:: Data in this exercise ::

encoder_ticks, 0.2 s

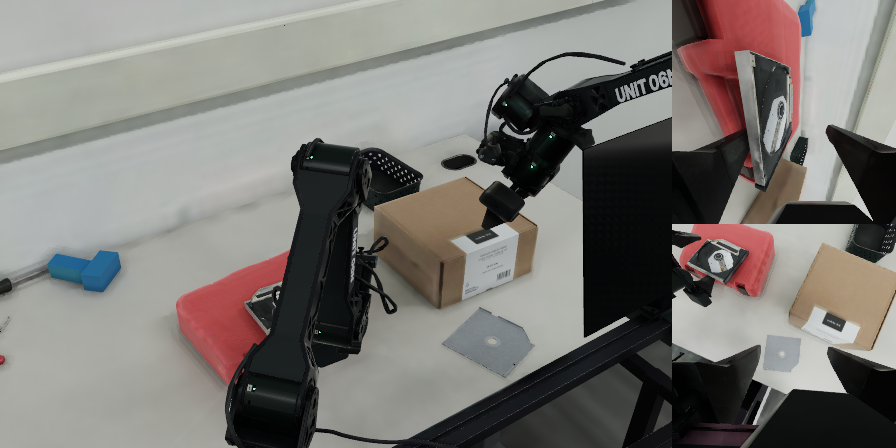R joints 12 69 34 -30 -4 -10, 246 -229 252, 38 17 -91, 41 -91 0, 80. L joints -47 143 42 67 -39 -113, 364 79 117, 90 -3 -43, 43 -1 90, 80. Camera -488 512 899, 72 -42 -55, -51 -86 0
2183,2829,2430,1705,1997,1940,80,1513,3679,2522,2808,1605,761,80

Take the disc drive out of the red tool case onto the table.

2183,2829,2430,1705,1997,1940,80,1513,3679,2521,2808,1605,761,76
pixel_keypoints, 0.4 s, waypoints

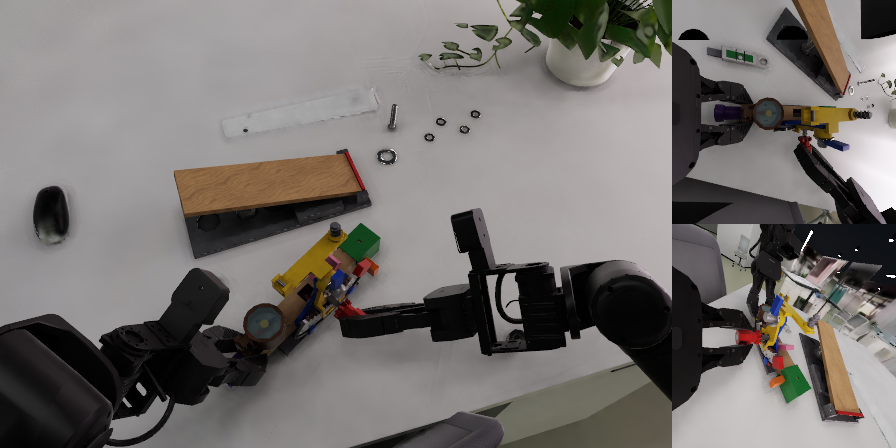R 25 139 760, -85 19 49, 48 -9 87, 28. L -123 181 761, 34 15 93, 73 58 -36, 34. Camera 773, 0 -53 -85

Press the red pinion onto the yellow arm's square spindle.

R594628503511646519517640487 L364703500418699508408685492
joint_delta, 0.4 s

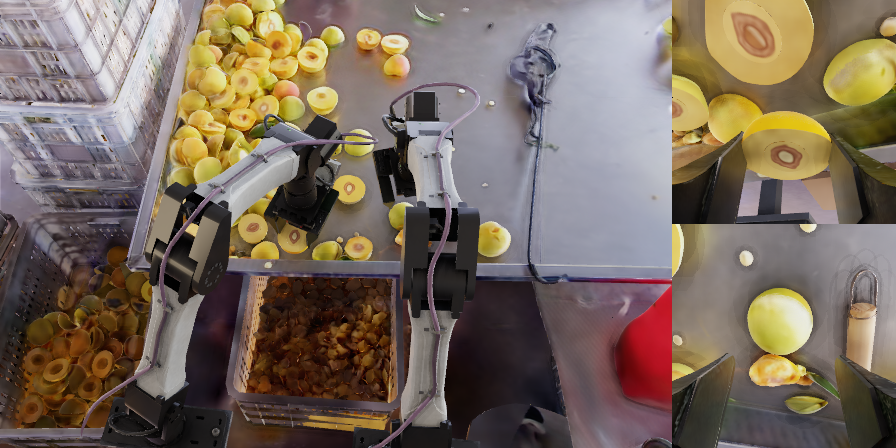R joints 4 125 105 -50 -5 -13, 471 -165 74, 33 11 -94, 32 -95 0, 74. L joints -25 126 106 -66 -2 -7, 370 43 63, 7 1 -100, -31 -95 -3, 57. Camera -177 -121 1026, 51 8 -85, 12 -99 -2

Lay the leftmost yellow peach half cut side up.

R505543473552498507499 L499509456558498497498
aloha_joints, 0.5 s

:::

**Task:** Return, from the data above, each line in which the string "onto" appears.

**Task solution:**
Take the disc drive out of the red tool case onto the table.
Press the red pinion onto the yellow arm's square spindle.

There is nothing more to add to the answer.